Troubleshooting Quick Reference

When things go wrong at 3 AM, use this table:

General Issues (All Metric Types)

Symptom	Likely Cause	Fix	Debug Query
No data at all	Target not scraped	Check target status	`up{job="my-service"}`
Gaps in graph	Scrape failures	Check scrape duration	`scrape_duration_seconds{job="..."}`
Too many series	High cardinality	Add label filters	`topk(10, count by (__name__)({__name__!=""}))`

Counter Issues

Symptom	Likely Cause	Fix
Flat line	No events occurring	Check application logic
Sudden drops	Counter reset	Use `rate()` (it handles resets)
Negative rate	Label churn	Check for recreated series

Gauge Issues

Symptom	Likely Cause	Fix
Value unchanged	Stale metric	Check scrape status
Noisy graph	High variance	Use `avg_over_time()`
Wrong scale	Unit mismatch	Check metric units

Histogram Issues

Symptom	Likely Cause	Fix
Wrong percentile	Bad bucket boundaries	Add more buckets
Most values in +Inf	Buckets too small	Increase upper bounds
NaN result	No samples	Increase time window

Summary Issues

Symptom	Likely Cause	Fix
Wrong global p99	Averaged quantiles	Switch to Histogram

The Cardinality Monster

Let me tell you about the monster that has brought down more Prometheus instances than any other: cardinality.

Cardinality is the number of unique time series in your system. And it can explode faster than you think.

How Cardinality Explodes

Every unique combination of labels creates a new time series:

1 metric × 5 methods × 10 status codes × 100 endpoints × 50 instances
= 250,000 time series from ONE metric

Labels That Will Destroy Your Prometheus

Never use these as labels:

Label Type	Example	Why It's Bad
User IDs	`user_id="12345"`	Millions of values
Request IDs	`request_id="abc-123"`	One per request
Timestamps	`timestamp="2024-01-01"`	Infinite growth
IP addresses	`client_ip="192.168.1.1"`	Thousands of values
Session tokens	`session="..."`	One per session
Error messages	`error="Connection refused..."`	Unbounded strings

Detecting the Monster

# How bad is it? Count all series.
count({__name__!=""})

# Find the offenders
topk(10, count by (__name__) ({__name__!=""}))

# Check per-label cardinality
count by (endpoint) (http_requests_total)

Cardinality Guidelines

Level	Series Count	Action
🟢 Low	Under 1,000	You're fine
🟡 Moderate	1K - 10K	Monitor it
🟠 High	10K - 100K	Investigate
🔴 Critical	Over 100K	Fix immediately

Best Practices

Do These Things

Always use rate() with counters - Raw values are useless
Set rate window to 2-4x scrape interval - Ensures enough data points
Include le in your by clause before histogram_quantile()
Use histograms for percentiles - They aggregate correctly
Add for duration to alerts - Prevents flapping
Define bucket boundaries based on SLOs - Know what matters

Avoid These Mistakes

Averaging summary quantiles - Mathematically wrong
Using irate() for alerting - Too volatile
Alerting on raw gauge spikes - Use for duration
High cardinality labels - They'll kill your Prometheus
avg_over_time(rate(...)) - Just use a larger rate window

References

Conclusion

So here we are. It's 4:15 AM, but you're no longer panicking.

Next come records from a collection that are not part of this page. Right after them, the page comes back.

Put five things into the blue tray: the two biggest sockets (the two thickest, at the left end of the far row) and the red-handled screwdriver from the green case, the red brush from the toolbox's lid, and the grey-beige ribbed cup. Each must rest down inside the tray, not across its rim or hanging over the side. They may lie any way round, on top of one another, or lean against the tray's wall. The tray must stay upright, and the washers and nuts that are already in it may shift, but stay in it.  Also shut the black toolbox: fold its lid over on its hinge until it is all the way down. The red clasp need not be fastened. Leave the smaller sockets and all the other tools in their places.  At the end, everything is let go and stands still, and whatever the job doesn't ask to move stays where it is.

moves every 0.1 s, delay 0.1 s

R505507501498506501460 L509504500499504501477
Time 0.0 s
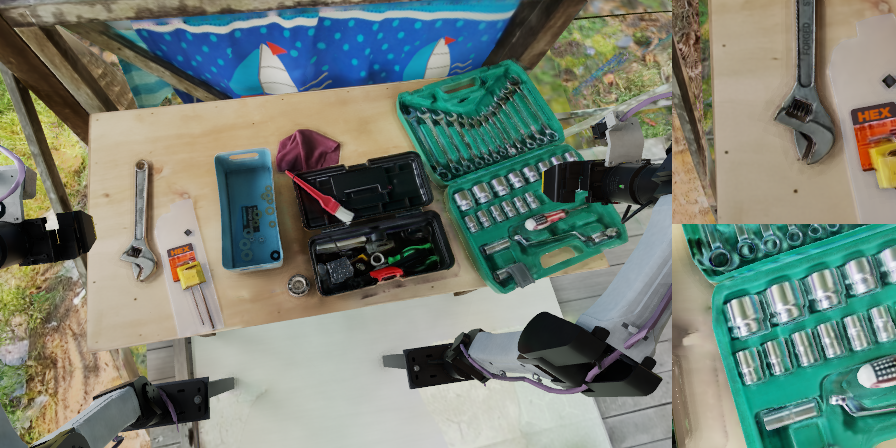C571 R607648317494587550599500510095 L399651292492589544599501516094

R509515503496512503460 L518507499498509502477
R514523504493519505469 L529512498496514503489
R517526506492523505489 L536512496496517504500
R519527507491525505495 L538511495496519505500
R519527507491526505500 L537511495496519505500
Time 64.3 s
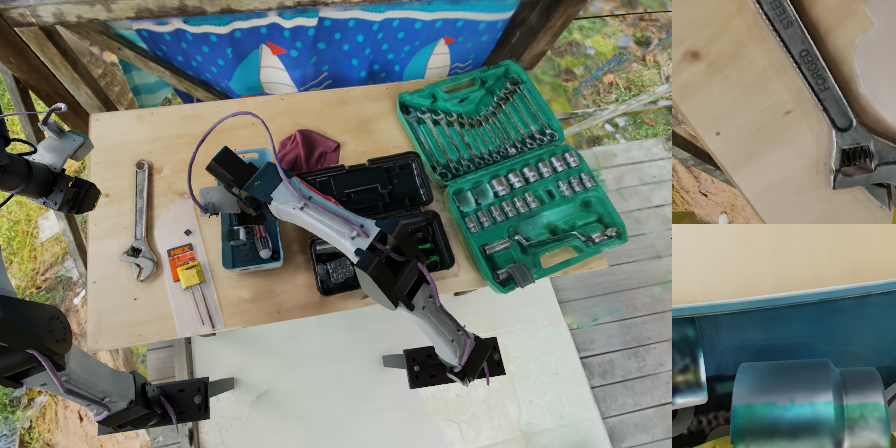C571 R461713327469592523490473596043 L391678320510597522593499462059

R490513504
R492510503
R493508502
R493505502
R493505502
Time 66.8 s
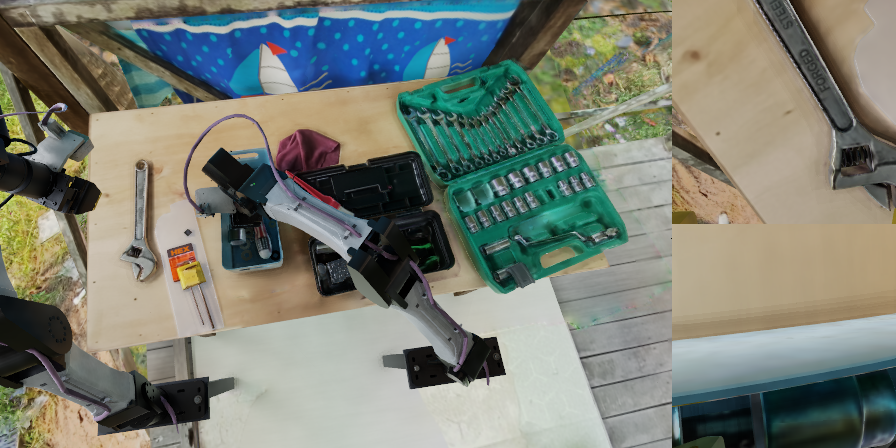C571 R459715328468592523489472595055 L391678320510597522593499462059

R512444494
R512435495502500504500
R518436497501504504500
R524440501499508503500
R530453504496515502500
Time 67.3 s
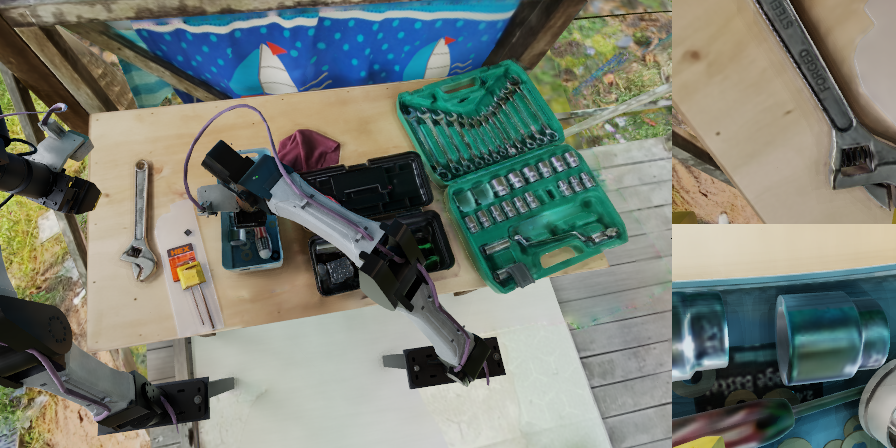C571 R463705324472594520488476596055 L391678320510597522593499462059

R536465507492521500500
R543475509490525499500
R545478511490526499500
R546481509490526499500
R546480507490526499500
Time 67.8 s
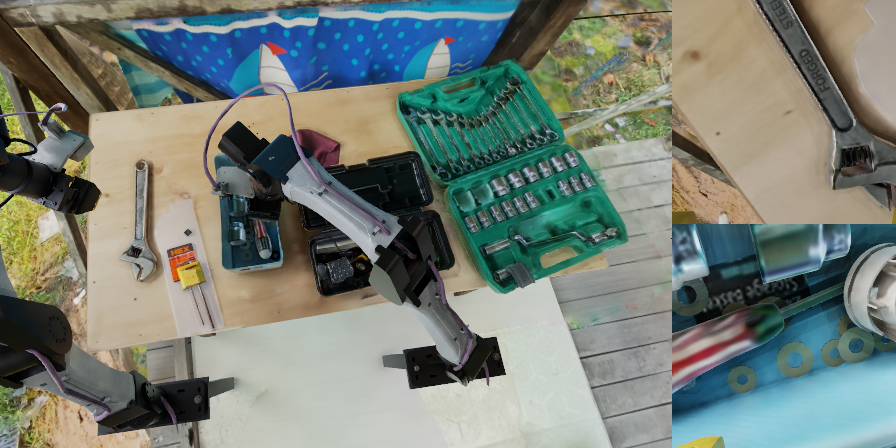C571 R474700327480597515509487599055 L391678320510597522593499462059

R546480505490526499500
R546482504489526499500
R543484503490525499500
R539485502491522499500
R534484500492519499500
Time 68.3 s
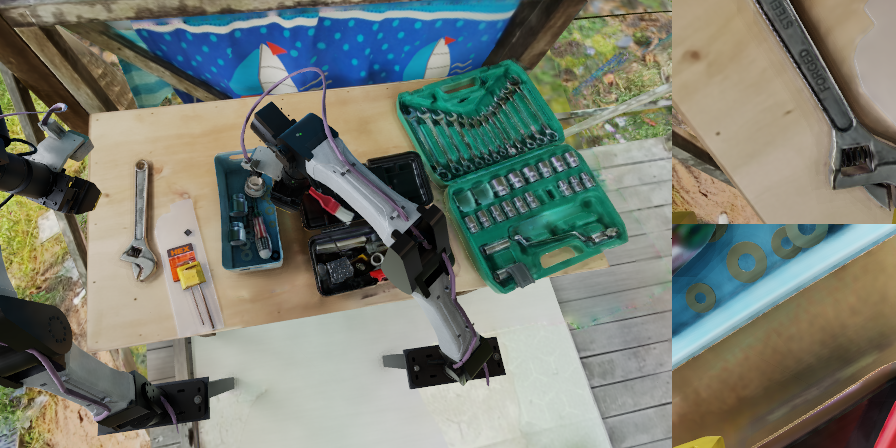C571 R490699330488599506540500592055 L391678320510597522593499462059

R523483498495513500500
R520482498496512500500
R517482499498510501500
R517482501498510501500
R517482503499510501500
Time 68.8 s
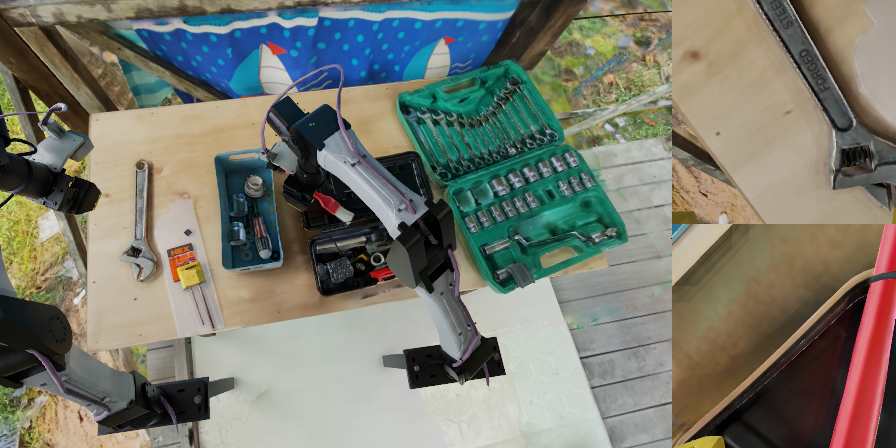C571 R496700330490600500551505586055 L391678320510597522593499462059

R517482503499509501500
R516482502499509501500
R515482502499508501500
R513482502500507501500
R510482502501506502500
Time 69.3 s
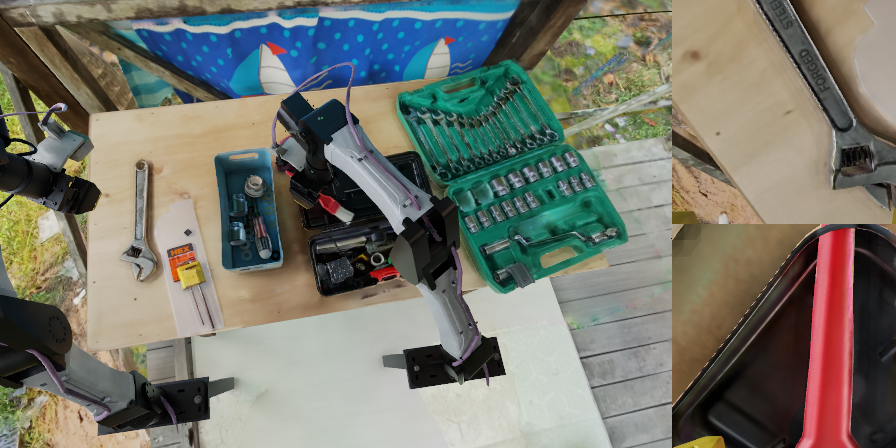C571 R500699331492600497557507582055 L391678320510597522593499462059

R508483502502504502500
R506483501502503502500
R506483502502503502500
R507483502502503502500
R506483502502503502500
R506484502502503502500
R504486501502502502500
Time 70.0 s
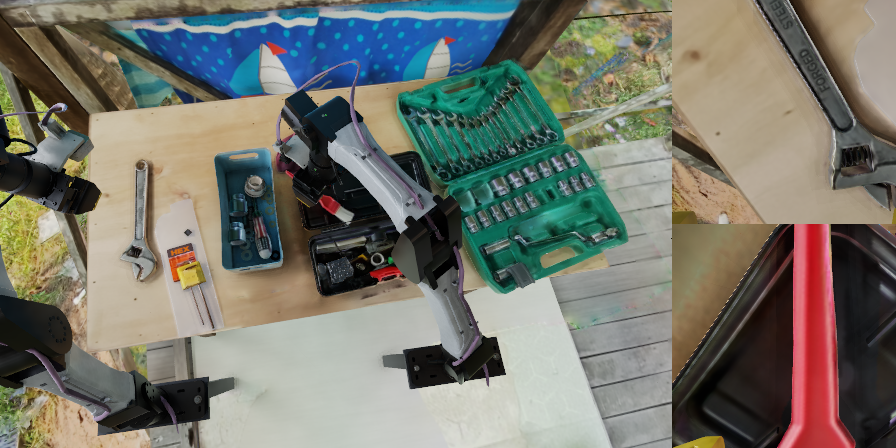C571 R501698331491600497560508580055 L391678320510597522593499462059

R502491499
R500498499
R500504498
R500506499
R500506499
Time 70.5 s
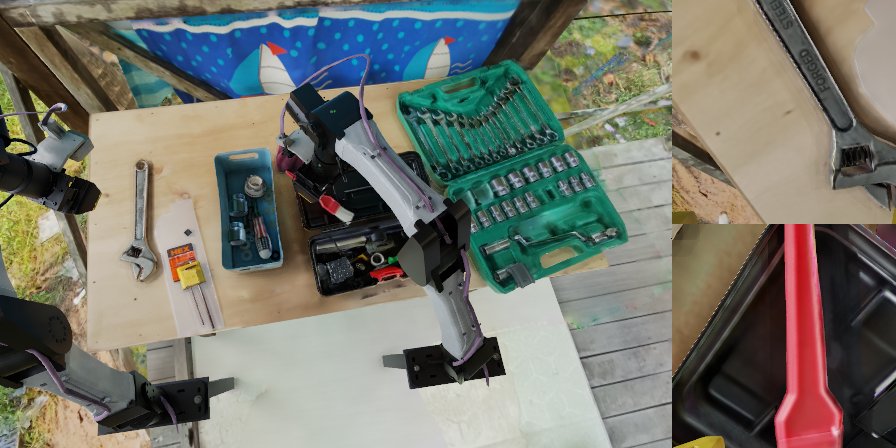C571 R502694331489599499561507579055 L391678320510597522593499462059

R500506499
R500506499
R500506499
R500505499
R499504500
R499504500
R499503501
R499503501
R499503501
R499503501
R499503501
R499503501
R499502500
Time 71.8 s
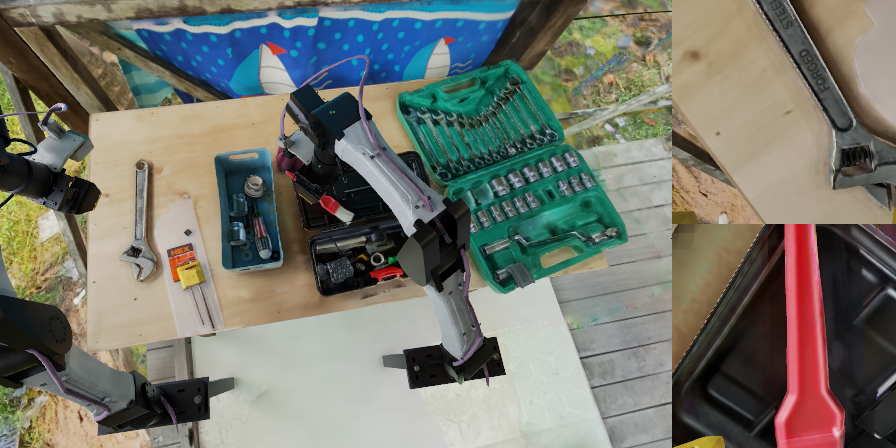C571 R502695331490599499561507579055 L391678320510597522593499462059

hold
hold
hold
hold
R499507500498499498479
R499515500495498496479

You know that the Counter is your reliable bookkeeper, always tallying but never forgetting. You query her with rate().

You know that the Gauge is your live reporter, giving you the current state. Her raw values make sense.

You know that the Histogram is your distribution detective, revealing the patterns in your latency. She aggregates correctly across all your pods.

And you know to be careful with the Summary, the solo performer who can't collaborate across instances.

Most importantly, you've learned to respect the Cardinality Monster and keep him caged.

The pager may buzz again. But next time, you'll know exactly what you're looking at.

Now go get some sleep. You've earned it.